Within the drawdown the shorelines slopes in the main reservoir were very steep (>20°), often with exposed bare rock without vegetation. However, in the upstream areas of the lateral branches and especially near stream inflows, the slopes are gentler (<20°) and shoreline vegetation becomes established. Forage crops such as oat and rye can be cultivated in this part of the drawdown zone in the spring and early summer before the water level rises.

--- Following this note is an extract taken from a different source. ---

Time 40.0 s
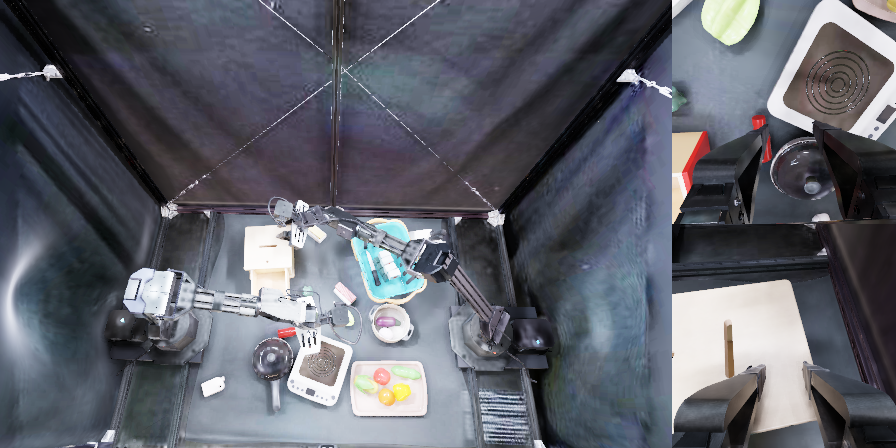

To assess the flora within these drawdown zones nine sites were selected for survey (Fig. 1 and Table 1). In general, the slope decreased with increasing distance from the dam.

2.2 Vegetation mapping

Initial vegetation maps (1:10,000; Korea Geographic Information Institute 2010) reflecting the cover of the dominant species within the drawdown zone were made for each site through interpretation of aerial photographs taken in 2008 (resolution=50 cm; Daum, 2010) using ArcGIS 9.3. These were ground-truthed and improved by field survey in 2010. The area of each of the vegetation types was calculated for the entire reservoir drawdown zone.

2.3 Field survey

Between May and July 2010, a transect was sampled through the drawdown zone at each site; the transect started from just below the terrestrial vegetation down to the water’s edge and all vascular plants were counted. Botanical nomenclature followed the Korean Plant Names Index (Korea Forest Service 2017). Thereafter, in July 2010, immediately before submergence, above-ground biomass was determined for the dominant plant communities. Ten quadrats (50 cm × 50 cm) were placed at random in each community and all vegetation harvested with secateurs, transported to the laboratory and oven-dried at 80°C to constant weight. The predominant aspect and slope of each transect were also recorded with a compass and clinometer. The distance from the dam to the site was measured along the water channel on the map of the scale of 1:25,000.

2.4 Data analysis

Multivariate analysis was performed using the ‘vegan’ package (Oksanen et al. 2016), within the R statistical environment (R version 3.4.0; R Core Team 2017). The relationship between the flora data and the environmental factors was explored using principal coordinates analysis (PCoA; function ‘cmdscale’) based on a dissimilarity matrix derived fro0000m the presence/ absence data of the flora (Bray-Curtis index; function ‘vegdist’). The environmental variables were fitted passively to this ordination using the ‘envfit’ function and 1,000 permutations. On the other hand, the multiple stepwise regression was applied using the ‘step’ function of the R (R Core Team 2017) to find the major environmental factors affecting the number of species in the drawdown zone.

3. Results

3.1 Floristic characteristics

A total 141 species of vascular plants were found in the drawdown zone in the Soyangho Reservoir (Fig. 3 (a)). The commonest species, i.e., detected in at least 8 sites, were all annual or biennial herbs, i.e., Ambrosia artemisiifolia, Bidens frondosa, Bidens radiata var. pinnatifida, Calystegia hederacea (originally perennial, but in this reservoir it regenerates from seeds every year), Cnidium monnieri, Commelina communis, Conyza canadensis, Gnaphalium affine, Matricaria chamomilla, Oenothera biennis, Persicaria nodosa, Persicaria trigonocarpa. Indeed, more than 90% of all species were herbaceous species. Only 11 tree species were detected, and the majority can be described as hygrophytes (i.e., Acer tataricum subsp. ginnala, Salix gracilistyla and Salix koreensis), lianas (i.e., Parthenocissus tricuspidata, Rubus parvifolius and Smilax china) or shade-intolerant shrubs (i.e., Lespedeza bicolor, Rubus crataegifolius and Stephanandra incisa). Species richness was very variable, with between 18 and 79 species per site. Species richness was correlated with distance from the dam; greatest at the most distant site (site 9) and lowest at the closest one (site 1) (Fig. 3 (a)). More than half the species were annuals or biennials (52%, 73 species; Fig. 3 (b)); they were especially abundant at sites 4 and 6, where they represented >70% of the species present.

Fig. 3.

Numbers of plant species (A) and percentages of annuals and biennials (B) in relation to total number of plant species at the nine sample sites of the drawdown zone in the Soyangho Reservoir, South Korea.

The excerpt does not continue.